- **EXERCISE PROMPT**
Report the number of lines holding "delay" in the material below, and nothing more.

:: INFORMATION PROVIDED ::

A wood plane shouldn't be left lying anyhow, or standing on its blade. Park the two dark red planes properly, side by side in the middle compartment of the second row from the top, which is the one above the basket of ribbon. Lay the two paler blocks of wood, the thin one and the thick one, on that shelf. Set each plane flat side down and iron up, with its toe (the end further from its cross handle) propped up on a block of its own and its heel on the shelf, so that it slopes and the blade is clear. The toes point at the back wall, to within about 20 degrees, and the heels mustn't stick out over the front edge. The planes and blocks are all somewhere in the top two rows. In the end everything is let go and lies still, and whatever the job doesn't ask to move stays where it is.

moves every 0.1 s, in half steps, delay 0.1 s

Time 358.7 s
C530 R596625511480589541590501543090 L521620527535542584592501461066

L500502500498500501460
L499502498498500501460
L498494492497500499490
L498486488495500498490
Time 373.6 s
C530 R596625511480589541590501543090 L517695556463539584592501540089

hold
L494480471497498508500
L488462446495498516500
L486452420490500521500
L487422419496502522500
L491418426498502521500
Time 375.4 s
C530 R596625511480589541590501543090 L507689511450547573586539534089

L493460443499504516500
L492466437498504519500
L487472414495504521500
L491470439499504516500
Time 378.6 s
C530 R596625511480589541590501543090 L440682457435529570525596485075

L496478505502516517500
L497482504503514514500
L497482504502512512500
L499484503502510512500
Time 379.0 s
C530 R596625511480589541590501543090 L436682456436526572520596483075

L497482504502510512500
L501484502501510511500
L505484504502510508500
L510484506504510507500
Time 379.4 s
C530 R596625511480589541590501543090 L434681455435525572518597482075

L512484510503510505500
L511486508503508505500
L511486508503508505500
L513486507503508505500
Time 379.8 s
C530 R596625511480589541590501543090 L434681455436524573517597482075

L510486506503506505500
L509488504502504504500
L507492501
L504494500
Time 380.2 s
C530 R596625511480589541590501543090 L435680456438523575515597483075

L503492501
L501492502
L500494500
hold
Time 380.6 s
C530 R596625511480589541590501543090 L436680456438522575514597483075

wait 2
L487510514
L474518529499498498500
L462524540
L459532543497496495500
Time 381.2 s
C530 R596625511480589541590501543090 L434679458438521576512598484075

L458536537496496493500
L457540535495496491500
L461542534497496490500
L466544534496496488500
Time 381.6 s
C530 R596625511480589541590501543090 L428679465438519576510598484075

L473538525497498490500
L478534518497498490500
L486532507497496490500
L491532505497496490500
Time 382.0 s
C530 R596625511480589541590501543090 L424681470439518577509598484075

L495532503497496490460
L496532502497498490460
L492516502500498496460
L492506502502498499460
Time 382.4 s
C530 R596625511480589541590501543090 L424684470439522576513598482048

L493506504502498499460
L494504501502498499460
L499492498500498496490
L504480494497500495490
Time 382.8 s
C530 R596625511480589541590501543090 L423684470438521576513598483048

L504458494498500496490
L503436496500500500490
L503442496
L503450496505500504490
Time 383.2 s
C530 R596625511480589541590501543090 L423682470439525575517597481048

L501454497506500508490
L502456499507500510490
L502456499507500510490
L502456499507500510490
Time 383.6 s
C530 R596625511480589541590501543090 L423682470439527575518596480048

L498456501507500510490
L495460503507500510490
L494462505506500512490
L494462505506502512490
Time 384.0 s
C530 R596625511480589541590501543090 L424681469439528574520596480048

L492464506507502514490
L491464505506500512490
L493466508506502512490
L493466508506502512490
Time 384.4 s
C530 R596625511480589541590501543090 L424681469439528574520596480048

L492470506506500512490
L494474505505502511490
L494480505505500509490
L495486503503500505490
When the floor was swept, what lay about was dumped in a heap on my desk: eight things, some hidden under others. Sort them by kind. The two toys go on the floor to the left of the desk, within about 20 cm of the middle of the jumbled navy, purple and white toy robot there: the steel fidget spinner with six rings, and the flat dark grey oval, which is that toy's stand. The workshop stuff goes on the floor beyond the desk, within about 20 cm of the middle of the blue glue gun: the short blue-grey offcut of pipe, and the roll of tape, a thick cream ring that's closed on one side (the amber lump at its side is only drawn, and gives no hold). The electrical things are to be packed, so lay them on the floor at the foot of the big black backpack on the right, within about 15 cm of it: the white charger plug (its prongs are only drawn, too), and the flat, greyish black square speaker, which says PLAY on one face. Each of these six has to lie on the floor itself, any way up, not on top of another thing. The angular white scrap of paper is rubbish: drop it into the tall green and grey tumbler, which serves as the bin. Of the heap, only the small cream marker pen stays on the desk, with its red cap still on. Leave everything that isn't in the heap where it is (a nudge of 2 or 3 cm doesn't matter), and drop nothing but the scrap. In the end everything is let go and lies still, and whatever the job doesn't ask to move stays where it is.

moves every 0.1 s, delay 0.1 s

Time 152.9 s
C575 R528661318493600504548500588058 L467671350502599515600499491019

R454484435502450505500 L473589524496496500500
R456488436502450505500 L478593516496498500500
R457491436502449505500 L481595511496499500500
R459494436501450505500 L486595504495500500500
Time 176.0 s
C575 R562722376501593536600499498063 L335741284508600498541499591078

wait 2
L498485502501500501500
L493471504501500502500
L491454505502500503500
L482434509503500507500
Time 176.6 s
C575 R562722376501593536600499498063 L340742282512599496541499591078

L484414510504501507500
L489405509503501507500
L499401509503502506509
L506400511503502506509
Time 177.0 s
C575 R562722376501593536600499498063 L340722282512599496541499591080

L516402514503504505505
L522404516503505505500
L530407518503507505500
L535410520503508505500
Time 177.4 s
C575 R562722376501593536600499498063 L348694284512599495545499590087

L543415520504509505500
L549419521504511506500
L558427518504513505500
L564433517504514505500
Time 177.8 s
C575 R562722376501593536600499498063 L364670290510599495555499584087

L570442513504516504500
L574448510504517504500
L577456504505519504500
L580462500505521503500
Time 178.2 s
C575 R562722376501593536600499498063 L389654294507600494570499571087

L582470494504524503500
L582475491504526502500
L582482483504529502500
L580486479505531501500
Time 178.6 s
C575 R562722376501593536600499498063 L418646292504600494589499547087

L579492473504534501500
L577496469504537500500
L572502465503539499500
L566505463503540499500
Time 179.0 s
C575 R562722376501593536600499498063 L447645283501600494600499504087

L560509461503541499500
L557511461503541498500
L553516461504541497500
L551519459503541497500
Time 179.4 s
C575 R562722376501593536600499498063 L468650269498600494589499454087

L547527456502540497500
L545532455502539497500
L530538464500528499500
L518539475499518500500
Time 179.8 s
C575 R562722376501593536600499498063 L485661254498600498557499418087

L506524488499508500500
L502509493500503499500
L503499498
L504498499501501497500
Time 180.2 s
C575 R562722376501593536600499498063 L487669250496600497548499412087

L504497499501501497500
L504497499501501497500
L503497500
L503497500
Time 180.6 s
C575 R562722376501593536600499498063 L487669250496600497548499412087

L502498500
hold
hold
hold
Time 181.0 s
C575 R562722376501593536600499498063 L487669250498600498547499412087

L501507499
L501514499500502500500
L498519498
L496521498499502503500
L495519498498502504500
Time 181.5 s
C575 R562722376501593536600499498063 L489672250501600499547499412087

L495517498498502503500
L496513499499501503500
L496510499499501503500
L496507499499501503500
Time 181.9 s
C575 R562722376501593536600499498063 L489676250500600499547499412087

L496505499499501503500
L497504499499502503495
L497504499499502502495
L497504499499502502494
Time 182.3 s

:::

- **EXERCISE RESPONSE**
2